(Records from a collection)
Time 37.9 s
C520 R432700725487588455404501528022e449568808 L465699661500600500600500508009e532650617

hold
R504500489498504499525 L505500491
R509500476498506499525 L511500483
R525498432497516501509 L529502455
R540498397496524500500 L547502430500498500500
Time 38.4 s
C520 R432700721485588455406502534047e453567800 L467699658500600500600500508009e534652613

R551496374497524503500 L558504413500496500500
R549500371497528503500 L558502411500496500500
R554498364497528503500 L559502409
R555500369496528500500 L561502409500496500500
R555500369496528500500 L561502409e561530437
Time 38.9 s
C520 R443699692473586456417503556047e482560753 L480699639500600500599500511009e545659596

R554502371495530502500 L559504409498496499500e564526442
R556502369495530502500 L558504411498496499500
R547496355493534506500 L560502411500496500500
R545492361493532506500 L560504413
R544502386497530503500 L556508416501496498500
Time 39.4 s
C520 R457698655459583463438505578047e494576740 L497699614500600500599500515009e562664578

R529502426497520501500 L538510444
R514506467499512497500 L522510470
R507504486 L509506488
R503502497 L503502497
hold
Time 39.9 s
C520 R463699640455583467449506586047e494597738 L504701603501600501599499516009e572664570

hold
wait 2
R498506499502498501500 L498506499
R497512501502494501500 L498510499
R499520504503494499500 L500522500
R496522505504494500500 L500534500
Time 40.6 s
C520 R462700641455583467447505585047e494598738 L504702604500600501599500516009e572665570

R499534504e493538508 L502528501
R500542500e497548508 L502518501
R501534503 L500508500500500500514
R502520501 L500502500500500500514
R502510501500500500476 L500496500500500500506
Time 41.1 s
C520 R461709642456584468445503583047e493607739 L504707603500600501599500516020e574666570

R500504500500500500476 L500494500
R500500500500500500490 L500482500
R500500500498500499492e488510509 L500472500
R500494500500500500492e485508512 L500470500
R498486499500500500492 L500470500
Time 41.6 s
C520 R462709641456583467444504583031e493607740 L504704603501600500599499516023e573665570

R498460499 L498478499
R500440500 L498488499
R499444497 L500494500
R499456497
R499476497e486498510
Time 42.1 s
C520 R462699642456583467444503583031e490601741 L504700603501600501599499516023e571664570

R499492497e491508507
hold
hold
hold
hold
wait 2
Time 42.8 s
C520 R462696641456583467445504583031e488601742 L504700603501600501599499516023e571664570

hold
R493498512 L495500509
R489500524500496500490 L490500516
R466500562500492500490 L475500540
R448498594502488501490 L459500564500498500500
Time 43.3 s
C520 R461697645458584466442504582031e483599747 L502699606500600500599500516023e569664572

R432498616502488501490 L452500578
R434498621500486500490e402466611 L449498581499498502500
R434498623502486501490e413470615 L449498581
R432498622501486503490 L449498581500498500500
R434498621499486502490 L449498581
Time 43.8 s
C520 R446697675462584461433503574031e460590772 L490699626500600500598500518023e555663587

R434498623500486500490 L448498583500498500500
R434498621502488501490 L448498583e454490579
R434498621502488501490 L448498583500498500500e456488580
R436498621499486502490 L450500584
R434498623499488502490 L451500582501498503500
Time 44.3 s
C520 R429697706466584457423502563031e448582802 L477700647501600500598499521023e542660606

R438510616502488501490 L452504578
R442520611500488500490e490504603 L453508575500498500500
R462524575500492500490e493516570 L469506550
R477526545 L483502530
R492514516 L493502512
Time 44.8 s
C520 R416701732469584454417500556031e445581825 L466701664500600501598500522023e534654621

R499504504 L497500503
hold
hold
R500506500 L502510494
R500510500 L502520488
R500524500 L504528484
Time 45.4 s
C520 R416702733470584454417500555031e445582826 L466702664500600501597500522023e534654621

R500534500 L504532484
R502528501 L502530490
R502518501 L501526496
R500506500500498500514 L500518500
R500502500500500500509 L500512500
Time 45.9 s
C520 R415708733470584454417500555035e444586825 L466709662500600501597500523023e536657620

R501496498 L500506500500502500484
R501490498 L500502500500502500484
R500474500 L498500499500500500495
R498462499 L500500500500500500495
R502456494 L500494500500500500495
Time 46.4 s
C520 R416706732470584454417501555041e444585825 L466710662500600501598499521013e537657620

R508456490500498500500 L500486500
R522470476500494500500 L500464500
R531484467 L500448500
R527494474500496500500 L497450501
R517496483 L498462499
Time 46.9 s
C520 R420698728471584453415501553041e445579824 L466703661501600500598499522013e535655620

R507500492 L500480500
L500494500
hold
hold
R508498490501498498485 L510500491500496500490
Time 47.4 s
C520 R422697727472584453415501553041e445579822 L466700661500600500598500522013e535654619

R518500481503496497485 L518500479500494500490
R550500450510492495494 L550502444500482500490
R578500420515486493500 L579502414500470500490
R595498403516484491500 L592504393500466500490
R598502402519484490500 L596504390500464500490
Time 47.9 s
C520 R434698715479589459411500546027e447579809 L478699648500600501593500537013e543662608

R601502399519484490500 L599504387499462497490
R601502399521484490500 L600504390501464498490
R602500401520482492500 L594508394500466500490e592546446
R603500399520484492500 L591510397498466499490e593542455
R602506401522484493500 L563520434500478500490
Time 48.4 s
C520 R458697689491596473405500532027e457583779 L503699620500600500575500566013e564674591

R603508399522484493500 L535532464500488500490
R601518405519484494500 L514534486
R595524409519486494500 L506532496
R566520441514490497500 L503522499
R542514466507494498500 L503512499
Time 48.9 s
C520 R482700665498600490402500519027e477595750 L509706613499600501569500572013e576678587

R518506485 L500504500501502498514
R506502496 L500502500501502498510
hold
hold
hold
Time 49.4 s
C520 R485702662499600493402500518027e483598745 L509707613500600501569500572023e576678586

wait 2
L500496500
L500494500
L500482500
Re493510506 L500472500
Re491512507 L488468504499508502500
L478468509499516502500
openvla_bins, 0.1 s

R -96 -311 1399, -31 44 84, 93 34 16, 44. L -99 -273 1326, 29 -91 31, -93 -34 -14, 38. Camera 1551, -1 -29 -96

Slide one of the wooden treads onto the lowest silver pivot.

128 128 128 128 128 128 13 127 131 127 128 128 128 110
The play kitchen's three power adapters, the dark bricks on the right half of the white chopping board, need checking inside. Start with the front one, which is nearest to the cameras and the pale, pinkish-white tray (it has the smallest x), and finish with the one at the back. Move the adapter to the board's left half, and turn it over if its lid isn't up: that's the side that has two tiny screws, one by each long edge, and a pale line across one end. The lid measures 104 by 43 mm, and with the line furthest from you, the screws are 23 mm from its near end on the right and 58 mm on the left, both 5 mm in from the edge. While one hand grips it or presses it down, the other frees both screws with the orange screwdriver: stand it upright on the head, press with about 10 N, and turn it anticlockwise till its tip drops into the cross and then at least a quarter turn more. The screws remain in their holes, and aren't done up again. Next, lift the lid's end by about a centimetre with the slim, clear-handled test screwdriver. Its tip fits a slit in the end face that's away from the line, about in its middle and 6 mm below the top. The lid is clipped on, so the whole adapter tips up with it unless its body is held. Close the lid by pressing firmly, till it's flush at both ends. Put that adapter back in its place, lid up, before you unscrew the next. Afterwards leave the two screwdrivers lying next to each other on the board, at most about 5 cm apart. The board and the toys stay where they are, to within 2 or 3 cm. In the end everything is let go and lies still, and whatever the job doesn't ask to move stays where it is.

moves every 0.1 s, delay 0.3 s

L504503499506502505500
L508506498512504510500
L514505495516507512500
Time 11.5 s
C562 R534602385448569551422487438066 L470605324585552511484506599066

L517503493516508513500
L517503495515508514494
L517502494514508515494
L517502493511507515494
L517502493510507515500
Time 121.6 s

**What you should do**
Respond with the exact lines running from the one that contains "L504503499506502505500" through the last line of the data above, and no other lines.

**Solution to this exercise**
L504503499506502505500
L508506498512504510500
L514505495516507512500
Time 11.5 s
C562 R534602385448569551422487438066 L470605324585552511484506599066

L517503493516508513500
L517503495515508514494
L517502494514508515494
L517502493511507515494
L517502493510507515500
Time 121.6 s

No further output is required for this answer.